坑道に入るまで敵に襲われずに暇だった道中、レティはアルにそうたずねた。アキラは 〔使い手の腕がいいほど切味も上がるだけでは〕 と思ったが──アルの答えは違った。
「〔速さ〕 でござるよ」
「速さ?」
「詳しく話すと難しくなってしまうのでござるが、ごく単純化して申せば、刃物とは同じものでも速く動かすほど切味が増すものなのでござる」
「じゃあ、アルさんが木を斬れたのは動きが素早かったからで、アタシたちが斬れずに剣を折っちゃったのは遅かったから?」
「左様。あの時のおふたりの剣もその速度の分だけ切味は上がっておった。ただ太い木を切断するには足りず途中でとまってしまい、そこで剣にこめた力が剣自身を痛めてしまったのでござる」
「なるほどー」
もしアルの答えがアキラの予想どおり 〔腕がいいから〕 だったら質問者のレティは不満を覚えたかもしれない。
そうではなく、腕がいいことで変化する条件のなにが切味に関与するのかの原理を、分かりやすく噛みくだいて答えてくれた。
なんていい人だ。
「ただし。どんなに速度を増して切味を上げようと、斬れぬものは斬れぬ。これもまた刃物の必定なのでござる」
「龍牙兵が合体したらアルさんでも斬れなくなったこと?」
「トホホ……そのとおり。〔切れる〕 という現象は刃が対象の組織に分けいることで起こるもの。そのためには刃の硬度が対象よりも高いことが絶対条件なのでござるよ」
「合体したら刀より硬くなっちゃったんだ」
「あれには参ったでござる……合体したとはいえ魔龍の手先ごとき斬れぬとあっては、魔龍のことも斬れるかどうか……まぁ、試してみねば分からぬでござるが」
¶
『許さぬ!』
「おっと!」
ゴォッ‼
アルの打ちこみを額の鱗で受けとめた魔龍シーバンが、ぐわっと口を開いて炎を吐いた。しかしアルはその動きを読んだらしく、至近距離にもかかわらず余裕を持って回避した。

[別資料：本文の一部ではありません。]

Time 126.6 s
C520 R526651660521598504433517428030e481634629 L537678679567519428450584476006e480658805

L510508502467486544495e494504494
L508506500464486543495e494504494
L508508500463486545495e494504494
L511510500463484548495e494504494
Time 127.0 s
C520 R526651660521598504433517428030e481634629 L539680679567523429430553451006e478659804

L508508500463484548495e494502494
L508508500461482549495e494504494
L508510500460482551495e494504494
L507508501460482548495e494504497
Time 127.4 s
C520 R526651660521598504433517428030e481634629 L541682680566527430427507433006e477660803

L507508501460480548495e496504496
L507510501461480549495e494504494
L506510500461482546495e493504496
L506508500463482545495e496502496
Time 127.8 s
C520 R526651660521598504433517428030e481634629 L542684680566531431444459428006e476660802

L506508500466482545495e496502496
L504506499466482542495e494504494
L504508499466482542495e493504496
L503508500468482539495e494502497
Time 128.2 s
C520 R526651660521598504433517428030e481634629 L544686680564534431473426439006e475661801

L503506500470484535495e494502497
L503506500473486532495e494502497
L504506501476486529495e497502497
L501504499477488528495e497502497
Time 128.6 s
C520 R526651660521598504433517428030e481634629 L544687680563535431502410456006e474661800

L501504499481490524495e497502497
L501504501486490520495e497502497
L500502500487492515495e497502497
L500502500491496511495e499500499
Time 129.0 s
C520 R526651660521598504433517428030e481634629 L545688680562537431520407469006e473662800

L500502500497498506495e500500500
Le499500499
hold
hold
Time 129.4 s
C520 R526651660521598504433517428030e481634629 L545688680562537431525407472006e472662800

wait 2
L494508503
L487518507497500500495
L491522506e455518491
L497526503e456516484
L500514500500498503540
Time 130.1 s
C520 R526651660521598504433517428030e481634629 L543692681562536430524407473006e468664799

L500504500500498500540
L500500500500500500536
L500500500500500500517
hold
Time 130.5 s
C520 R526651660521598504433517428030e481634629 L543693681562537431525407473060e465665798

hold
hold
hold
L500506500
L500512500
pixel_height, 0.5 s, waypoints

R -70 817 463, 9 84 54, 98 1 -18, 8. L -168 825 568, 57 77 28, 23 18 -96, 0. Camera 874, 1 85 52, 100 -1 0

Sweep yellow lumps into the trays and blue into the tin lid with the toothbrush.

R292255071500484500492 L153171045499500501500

そして大きく後ろに跳びのき、仲間たちのもとへ帰還する。
「やはりダメでござった!」
『『了解です!』』
「お疲れさん!」
パーティーに動揺はない。今のはアルの刀で斬れるか試しただけ、斬れない可能性を覚悟していた一行は、打ちあわせていたとおりに次の作戦に移った。
「んじゃ、次はオレだ!」
今度はオルが黄金龍衣で魔龍へと駆けだした。その金色の龍細工は両手で、オルが生身で使用する武器と同じく、巨大な斧を握っている。
ダッダッダッ!
「おぅりゃぁッ‼」
地面の一蹴りで一瞬で距離を詰めた先ほどの白銀龍衣よりだいぶ遅い足並みながら、黄金龍衣もやはり突進して、その斧を魔龍の脳天へと振りおろす!
ガイーン‼
『グアァッ‼』
オルの斧も魔龍の鱗を斬れなかったのはアルの刀と同じだった。だが刀よりも重い斧による一撃は、斬れずとも衝撃によって魔龍にダメージを与えていた。